Located northwest of Boston, Lexington MA is an interesting town that’s full of history. The Lexington Common, or Battle Green, is the site of the first shots fired during the American Revolutionary War. The town’s history is documented by the Minuteman Statue and the Revolutionary Monument. You can also visit the Hancock-Clarke House, where the revolution began, and see reenactments. Here, you can get a taste of what life was like in early America.
The town of Lexington is located in Middlesex County, Massachusetts. It is home to a population of approximately 33,340, which is a slight decrease from the 2010 census. It has a median household income of $231,819, and a poverty rate of 3.24%. Renting a house in Lexington is about $2,475 per month, and the median house value is $889,700. The median age in Lexington is 45.7 years, and males are slightly older than females.

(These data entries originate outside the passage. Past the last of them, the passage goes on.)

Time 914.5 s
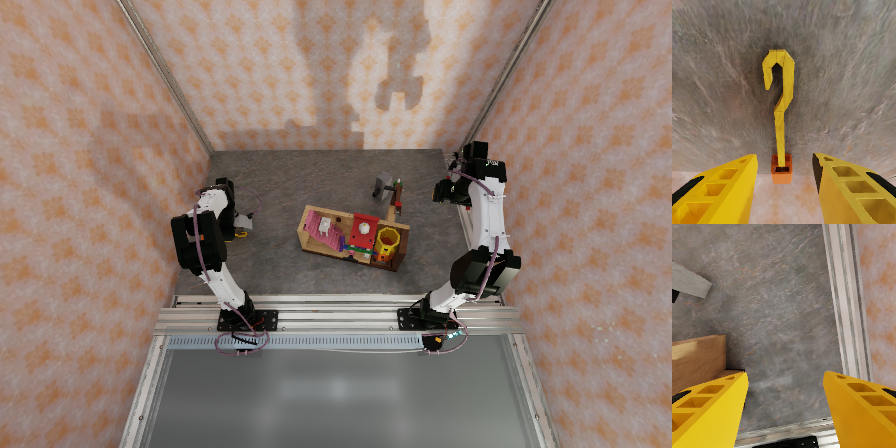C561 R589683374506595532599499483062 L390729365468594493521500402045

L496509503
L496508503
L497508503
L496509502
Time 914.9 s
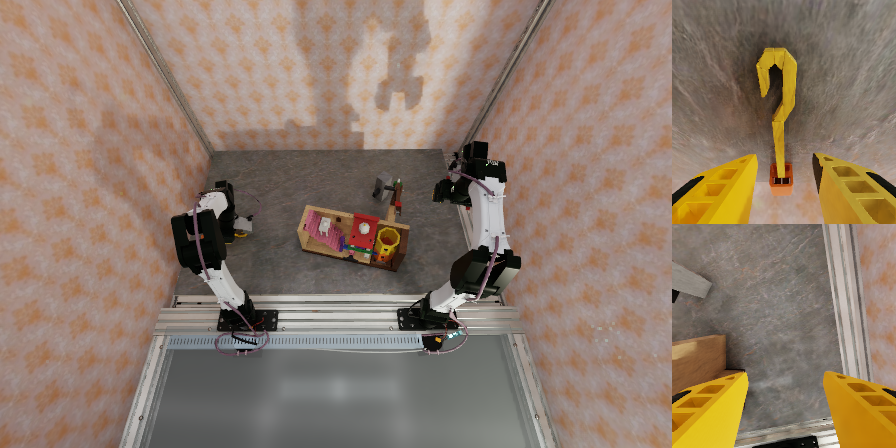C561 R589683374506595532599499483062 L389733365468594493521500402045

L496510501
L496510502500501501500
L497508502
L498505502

There are several historic buildings to see in Lexington. The Bluff Monument honors British troops who fled from Lexington during the American Revolution, while the “What a Glorious Morning” Memorial commemorates the words of Samuel Adams from the Battle of Lexington. Other notable buildings include the Church of Our Lady Redeemer Episcopal Church, the Lexington Pumping Station Engineer’s House, and the Hancock School. In addition, the town is home to many businesses and organizations, including several colleges and a high-end mall, which consists of several restaurants and retail stores.
The Belfry Tavern is an important historical building in Lexington, Massachusetts. It was licensed to serve drovers in 1713 and was a popular meeting place for churchgoers during Sunday noon. The building also served as the Minutemen’s headquarters during the Battle of Lexington. A bullet hole marks the front door. Across the Lexington Battle Green, the Belfry Tavern is a historic landmark. Its historic significance is obvious. The Belfry Tavern was the home of many Minutemen in the 1783 Battle.
The Census Bureau has set money income thresholds that vary by race and composition. Those living below these thresholds are considered poor. The most common racial groups in Lexington are white, Asian, and two or more people. There is a wealth of history in Lexington, MA. The Lexington Symphony is one example. A recent study found that approximately 71 percent of the residents of Lexington commute by car. While these numbers are not representative of the entire population, they still reflect the reality of some people in the area.
The population of Lexington MA is approximately 172,000. A study conducted by the Massachusetts Department of Public Health found that the town is predominantly Democratic. In the 2010 special election for Senate, Scott Brown won with 34%, while Coakley received 64%. The Lexington Police Department is comprised of 51 sworn officers, including a youth academy for children ages twelve to seventeen. The police department is led by a police chief, Michael McLean.